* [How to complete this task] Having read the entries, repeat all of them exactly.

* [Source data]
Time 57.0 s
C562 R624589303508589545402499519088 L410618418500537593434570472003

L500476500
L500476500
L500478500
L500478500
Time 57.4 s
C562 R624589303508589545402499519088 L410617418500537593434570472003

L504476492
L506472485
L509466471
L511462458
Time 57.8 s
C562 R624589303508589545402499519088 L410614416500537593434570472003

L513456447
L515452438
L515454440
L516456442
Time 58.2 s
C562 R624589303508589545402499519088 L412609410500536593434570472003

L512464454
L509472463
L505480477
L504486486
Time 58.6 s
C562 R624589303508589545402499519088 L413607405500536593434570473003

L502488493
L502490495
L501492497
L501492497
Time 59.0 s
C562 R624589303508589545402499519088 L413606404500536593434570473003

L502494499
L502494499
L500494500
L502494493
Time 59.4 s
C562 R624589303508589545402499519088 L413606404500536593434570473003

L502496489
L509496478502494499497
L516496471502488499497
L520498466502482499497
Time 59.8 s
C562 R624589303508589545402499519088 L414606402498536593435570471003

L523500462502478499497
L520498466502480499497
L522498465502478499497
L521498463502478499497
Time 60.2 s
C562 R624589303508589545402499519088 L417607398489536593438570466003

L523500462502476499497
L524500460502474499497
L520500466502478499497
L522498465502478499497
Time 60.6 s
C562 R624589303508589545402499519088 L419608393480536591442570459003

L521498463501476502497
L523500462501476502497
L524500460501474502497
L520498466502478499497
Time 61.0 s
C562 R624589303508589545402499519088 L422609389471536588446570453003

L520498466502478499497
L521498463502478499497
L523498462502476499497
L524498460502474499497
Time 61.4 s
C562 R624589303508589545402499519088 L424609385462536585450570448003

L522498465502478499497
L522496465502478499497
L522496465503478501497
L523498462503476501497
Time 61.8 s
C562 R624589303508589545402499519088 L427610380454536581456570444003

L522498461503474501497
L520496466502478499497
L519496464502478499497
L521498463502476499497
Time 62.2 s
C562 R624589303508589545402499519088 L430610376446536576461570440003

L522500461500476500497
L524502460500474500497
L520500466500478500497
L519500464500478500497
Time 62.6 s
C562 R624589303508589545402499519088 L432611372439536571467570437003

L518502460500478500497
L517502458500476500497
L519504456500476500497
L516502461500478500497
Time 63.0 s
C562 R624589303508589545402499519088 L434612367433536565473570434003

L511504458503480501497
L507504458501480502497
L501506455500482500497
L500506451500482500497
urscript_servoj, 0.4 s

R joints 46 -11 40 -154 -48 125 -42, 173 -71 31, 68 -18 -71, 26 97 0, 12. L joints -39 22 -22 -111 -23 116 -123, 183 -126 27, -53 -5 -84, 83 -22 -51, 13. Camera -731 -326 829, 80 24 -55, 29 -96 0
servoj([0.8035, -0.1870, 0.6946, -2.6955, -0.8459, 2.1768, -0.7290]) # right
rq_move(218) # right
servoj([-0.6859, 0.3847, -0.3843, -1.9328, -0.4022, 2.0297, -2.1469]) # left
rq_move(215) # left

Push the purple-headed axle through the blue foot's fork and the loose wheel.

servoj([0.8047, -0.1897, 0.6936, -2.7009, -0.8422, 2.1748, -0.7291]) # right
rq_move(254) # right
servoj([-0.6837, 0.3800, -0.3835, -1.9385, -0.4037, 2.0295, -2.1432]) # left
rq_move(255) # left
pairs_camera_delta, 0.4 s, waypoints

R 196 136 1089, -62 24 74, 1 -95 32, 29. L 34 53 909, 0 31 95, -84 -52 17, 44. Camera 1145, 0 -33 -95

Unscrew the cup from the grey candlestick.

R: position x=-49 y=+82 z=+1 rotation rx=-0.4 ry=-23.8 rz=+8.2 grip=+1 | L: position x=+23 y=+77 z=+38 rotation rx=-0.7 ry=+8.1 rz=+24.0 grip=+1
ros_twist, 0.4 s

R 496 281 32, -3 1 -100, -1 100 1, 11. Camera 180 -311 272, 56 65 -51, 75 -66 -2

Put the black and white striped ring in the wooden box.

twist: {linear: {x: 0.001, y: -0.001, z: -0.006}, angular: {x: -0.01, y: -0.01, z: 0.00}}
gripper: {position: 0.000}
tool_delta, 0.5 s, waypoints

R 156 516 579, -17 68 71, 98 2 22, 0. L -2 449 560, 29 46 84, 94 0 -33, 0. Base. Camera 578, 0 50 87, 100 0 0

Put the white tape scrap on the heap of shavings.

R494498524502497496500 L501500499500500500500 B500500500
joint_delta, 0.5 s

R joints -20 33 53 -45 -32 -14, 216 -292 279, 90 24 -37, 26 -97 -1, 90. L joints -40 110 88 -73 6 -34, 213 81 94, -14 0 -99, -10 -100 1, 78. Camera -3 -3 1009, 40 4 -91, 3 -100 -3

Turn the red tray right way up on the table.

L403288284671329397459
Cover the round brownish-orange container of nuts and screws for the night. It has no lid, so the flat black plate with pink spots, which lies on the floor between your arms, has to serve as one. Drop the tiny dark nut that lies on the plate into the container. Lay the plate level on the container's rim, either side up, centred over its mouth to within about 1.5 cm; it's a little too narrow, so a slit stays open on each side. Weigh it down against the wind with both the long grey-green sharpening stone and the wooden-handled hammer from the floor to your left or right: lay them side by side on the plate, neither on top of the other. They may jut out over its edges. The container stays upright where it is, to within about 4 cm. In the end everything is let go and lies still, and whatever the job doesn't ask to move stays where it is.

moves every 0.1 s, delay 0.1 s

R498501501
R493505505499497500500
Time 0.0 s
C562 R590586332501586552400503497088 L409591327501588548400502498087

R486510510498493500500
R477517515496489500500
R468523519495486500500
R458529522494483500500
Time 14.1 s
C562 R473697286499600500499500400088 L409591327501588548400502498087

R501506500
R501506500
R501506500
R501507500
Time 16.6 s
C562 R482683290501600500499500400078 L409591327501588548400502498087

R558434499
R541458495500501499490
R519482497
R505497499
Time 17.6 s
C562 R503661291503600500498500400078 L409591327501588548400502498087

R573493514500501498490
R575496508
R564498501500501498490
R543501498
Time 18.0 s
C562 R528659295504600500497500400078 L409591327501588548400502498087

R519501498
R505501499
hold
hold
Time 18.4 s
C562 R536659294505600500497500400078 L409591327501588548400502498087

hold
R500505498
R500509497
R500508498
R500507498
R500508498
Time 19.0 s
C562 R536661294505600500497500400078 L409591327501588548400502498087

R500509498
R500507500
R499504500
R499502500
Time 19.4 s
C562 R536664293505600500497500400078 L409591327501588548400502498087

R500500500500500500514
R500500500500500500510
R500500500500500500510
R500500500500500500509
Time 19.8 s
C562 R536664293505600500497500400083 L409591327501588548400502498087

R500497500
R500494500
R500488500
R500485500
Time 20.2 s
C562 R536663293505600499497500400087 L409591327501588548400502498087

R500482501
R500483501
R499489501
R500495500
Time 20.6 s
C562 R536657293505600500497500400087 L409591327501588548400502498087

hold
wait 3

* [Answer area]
Time 57.0 s
C562 R624589303508589545402499519088 L410618418500537593434570472003

L500476500
L500476500
L500478500
L500478500
Time 57.4 s
C562 R624589303508589545402499519088 L410617418500537593434570472003

L504476492
L506472485
L509466471
L511462458
Time 57.8 s
C562 R624589303508589545402499519088 L410614416500537593434570472003

L513456447
L515452438
L515454440
L516456442
Time 58.2 s
C562 R624589303508589545402499519088 L412609410500536593434570472003

L512464454
L509472463
L505480477
L504486486
Time 58.6 s
C562 R624589303508589545402499519088 L413607405500536593434570473003

L502488493
L502490495
L501492497
L501492497
Time 59.0 s
C562 R624589303508589545402499519088 L413606404500536593434570473003

L502494499
L502494499
L500494500
L502494493
Time 59.4 s
C562 R624589303508589545402499519088 L413606404500536593434570473003

L502496489
L509496478502494499497
L516496471502488499497
L520498466502482499497
Time 59.8 s
C562 R624589303508589545402499519088 L414606402498536593435570471003

L523500462502478499497
L520498466502480499497
L522498465502478499497
L521498463502478499497
Time 60.2 s
C562 R624589303508589545402499519088 L417607398489536593438570466003

L523500462502476499497
L524500460502474499497
L520500466502478499497
L522498465502478499497
Time 60.6 s
C562 R624589303508589545402499519088 L419608393480536591442570459003

L521498463501476502497
L523500462501476502497
L524500460501474502497
L520498466502478499497
Time 61.0 s
C562 R624589303508589545402499519088 L422609389471536588446570453003

L520498466502478499497
L521498463502478499497
L523498462502476499497
L524498460502474499497
Time 61.4 s
C562 R624589303508589545402499519088 L424609385462536585450570448003

L522498465502478499497
L522496465502478499497
L522496465503478501497
L523498462503476501497
Time 61.8 s
C562 R624589303508589545402499519088 L427610380454536581456570444003

L522498461503474501497
L520496466502478499497
L519496464502478499497
L521498463502476499497
Time 62.2 s
C562 R624589303508589545402499519088 L430610376446536576461570440003

L522500461500476500497
L524502460500474500497
L520500466500478500497
L519500464500478500497
Time 62.6 s
C562 R624589303508589545402499519088 L432611372439536571467570437003

L518502460500478500497
L517502458500476500497
L519504456500476500497
L516502461500478500497
Time 63.0 s
C562 R624589303508589545402499519088 L434612367433536565473570434003

L511504458503480501497
L507504458501480502497
L501506455500482500497
L500506451500482500497
urscript_servoj, 0.4 s

R joints 46 -11 40 -154 -48 125 -42, 173 -71 31, 68 -18 -71, 26 97 0, 12. L joints -39 22 -22 -111 -23 116 -123, 183 -126 27, -53 -5 -84, 83 -22 -51, 13. Camera -731 -326 829, 80 24 -55, 29 -96 0
servoj([0.8035, -0.1870, 0.6946, -2.6955, -0.8459, 2.1768, -0.7290]) # right
rq_move(218) # right
servoj([-0.6859, 0.3847, -0.3843, -1.9328, -0.4022, 2.0297, -2.1469]) # left
rq_move(215) # left

Push the purple-headed axle through the blue foot's fork and the loose wheel.

servoj([0.8047, -0.1897, 0.6936, -2.7009, -0.8422, 2.1748, -0.7291]) # right
rq_move(254) # right
servoj([-0.6837, 0.3800, -0.3835, -1.9385, -0.4037, 2.0295, -2.1432]) # left
rq_move(255) # left
pairs_camera_delta, 0.4 s, waypoints

R 196 136 1089, -62 24 74, 1 -95 32, 29. L 34 53 909, 0 31 95, -84 -52 17, 44. Camera 1145, 0 -33 -95

Unscrew the cup from the grey candlestick.

R: position x=-49 y=+82 z=+1 rotation rx=-0.4 ry=-23.8 rz=+8.2 grip=+1 | L: position x=+23 y=+77 z=+38 rotation rx=-0.7 ry=+8.1 rz=+24.0 grip=+1
ros_twist, 0.4 s

R 496 281 32, -3 1 -100, -1 100 1, 11. Camera 180 -311 272, 56 65 -51, 75 -66 -2

Put the black and white striped ring in the wooden box.

twist: {linear: {x: 0.001, y: -0.001, z: -0.006}, angular: {x: -0.01, y: -0.01, z: 0.00}}
gripper: {position: 0.000}
tool_delta, 0.5 s, waypoints

R 156 516 579, -17 68 71, 98 2 22, 0. L -2 449 560, 29 46 84, 94 0 -33, 0. Base. Camera 578, 0 50 87, 100 0 0

Put the white tape scrap on the heap of shavings.

R494498524502497496500 L501500499500500500500 B500500500
joint_delta, 0.5 s

R joints -20 33 53 -45 -32 -14, 216 -292 279, 90 24 -37, 26 -97 -1, 90. L joints -40 110 88 -73 6 -34, 213 81 94, -14 0 -99, -10 -100 1, 78. Camera -3 -3 1009, 40 4 -91, 3 -100 -3

Turn the red tray right way up on the table.

L403288284671329397459
Cover the round brownish-orange container of nuts and screws for the night. It has no lid, so the flat black plate with pink spots, which lies on the floor between your arms, has to serve as one. Drop the tiny dark nut that lies on the plate into the container. Lay the plate level on the container's rim, either side up, centred over its mouth to within about 1.5 cm; it's a little too narrow, so a slit stays open on each side. Weigh it down against the wind with both the long grey-green sharpening stone and the wooden-handled hammer from the floor to your left or right: lay them side by side on the plate, neither on top of the other. They may jut out over its edges. The container stays upright where it is, to within about 4 cm. In the end everything is let go and lies still, and whatever the job doesn't ask to move stays where it is.

moves every 0.1 s, delay 0.1 s

R498501501
R493505505499497500500
Time 0.0 s
C562 R590586332501586552400503497088 L409591327501588548400502498087

R486510510498493500500
R477517515496489500500
R468523519495486500500
R458529522494483500500
Time 14.1 s
C562 R473697286499600500499500400088 L409591327501588548400502498087

R501506500
R501506500
R501506500
R501507500
Time 16.6 s
C562 R482683290501600500499500400078 L409591327501588548400502498087

R558434499
R541458495500501499490
R519482497
R505497499
Time 17.6 s
C562 R503661291503600500498500400078 L409591327501588548400502498087

R573493514500501498490
R575496508
R564498501500501498490
R543501498
Time 18.0 s
C562 R528659295504600500497500400078 L409591327501588548400502498087

R519501498
R505501499
hold
hold
Time 18.4 s
C562 R536659294505600500497500400078 L409591327501588548400502498087

hold
R500505498
R500509497
R500508498
R500507498
R500508498
Time 19.0 s
C562 R536661294505600500497500400078 L409591327501588548400502498087

R500509498
R500507500
R499504500
R499502500
Time 19.4 s
C562 R536664293505600500497500400078 L409591327501588548400502498087

R500500500500500500514
R500500500500500500510
R500500500500500500510
R500500500500500500509
Time 19.8 s
C562 R536664293505600500497500400083 L409591327501588548400502498087

R500497500
R500494500
R500488500
R500485500
Time 20.2 s
C562 R536663293505600499497500400087 L409591327501588548400502498087

R500482501
R500483501
R499489501
R500495500
Time 20.6 s
C562 R536657293505600500497500400087 L409591327501588548400502498087

hold
wait 3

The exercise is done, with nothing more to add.